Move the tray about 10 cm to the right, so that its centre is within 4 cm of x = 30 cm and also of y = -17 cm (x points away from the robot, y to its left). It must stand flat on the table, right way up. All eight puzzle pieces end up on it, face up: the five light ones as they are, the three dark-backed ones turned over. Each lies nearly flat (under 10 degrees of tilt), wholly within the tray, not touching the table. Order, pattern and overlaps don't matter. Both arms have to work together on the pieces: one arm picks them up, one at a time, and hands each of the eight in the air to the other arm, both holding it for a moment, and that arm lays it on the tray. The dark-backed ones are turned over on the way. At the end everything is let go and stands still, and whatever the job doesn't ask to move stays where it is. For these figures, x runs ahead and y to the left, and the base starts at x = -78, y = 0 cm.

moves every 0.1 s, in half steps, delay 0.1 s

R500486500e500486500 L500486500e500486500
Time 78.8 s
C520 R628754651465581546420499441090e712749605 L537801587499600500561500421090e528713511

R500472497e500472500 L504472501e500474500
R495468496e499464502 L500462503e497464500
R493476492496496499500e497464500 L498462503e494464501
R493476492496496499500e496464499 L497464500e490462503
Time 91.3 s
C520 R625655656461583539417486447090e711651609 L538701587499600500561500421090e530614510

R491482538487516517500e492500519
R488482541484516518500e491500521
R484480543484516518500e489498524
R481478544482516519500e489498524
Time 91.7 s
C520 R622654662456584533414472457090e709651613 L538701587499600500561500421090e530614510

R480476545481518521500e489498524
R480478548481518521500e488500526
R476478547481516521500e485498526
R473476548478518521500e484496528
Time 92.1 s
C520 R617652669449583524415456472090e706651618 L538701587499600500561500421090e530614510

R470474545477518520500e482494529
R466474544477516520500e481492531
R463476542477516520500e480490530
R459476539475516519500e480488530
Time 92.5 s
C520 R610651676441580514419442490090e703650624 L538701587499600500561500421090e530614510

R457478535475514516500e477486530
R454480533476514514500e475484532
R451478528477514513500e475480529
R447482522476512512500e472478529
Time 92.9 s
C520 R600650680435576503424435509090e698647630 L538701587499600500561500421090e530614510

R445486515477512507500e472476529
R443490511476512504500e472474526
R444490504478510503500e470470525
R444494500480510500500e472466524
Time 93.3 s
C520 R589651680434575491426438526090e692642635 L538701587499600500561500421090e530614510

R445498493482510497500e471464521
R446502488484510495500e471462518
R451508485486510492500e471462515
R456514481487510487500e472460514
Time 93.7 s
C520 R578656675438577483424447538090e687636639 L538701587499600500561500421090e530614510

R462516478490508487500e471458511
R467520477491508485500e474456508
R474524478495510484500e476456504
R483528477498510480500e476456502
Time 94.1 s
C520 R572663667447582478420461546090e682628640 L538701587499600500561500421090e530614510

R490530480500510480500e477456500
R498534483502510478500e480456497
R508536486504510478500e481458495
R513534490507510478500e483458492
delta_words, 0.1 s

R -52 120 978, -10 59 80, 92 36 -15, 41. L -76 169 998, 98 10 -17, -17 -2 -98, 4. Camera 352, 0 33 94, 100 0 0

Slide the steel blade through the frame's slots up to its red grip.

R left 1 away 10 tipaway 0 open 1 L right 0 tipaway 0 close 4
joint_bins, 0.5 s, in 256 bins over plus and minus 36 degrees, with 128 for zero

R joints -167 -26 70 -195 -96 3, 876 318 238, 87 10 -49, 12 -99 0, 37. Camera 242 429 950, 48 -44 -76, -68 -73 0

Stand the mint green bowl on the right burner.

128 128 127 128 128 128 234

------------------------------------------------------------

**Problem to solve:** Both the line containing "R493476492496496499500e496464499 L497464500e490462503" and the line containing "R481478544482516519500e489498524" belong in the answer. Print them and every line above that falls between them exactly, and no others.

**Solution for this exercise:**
R493476492496496499500e496464499 L497464500e490462503
Time 91.3 s
C520 R625655656461583539417486447090e711651609 L538701587499600500561500421090e530614510

R491482538487516517500e492500519
R488482541484516518500e491500521
R484480543484516518500e489498524
R481478544482516519500e489498524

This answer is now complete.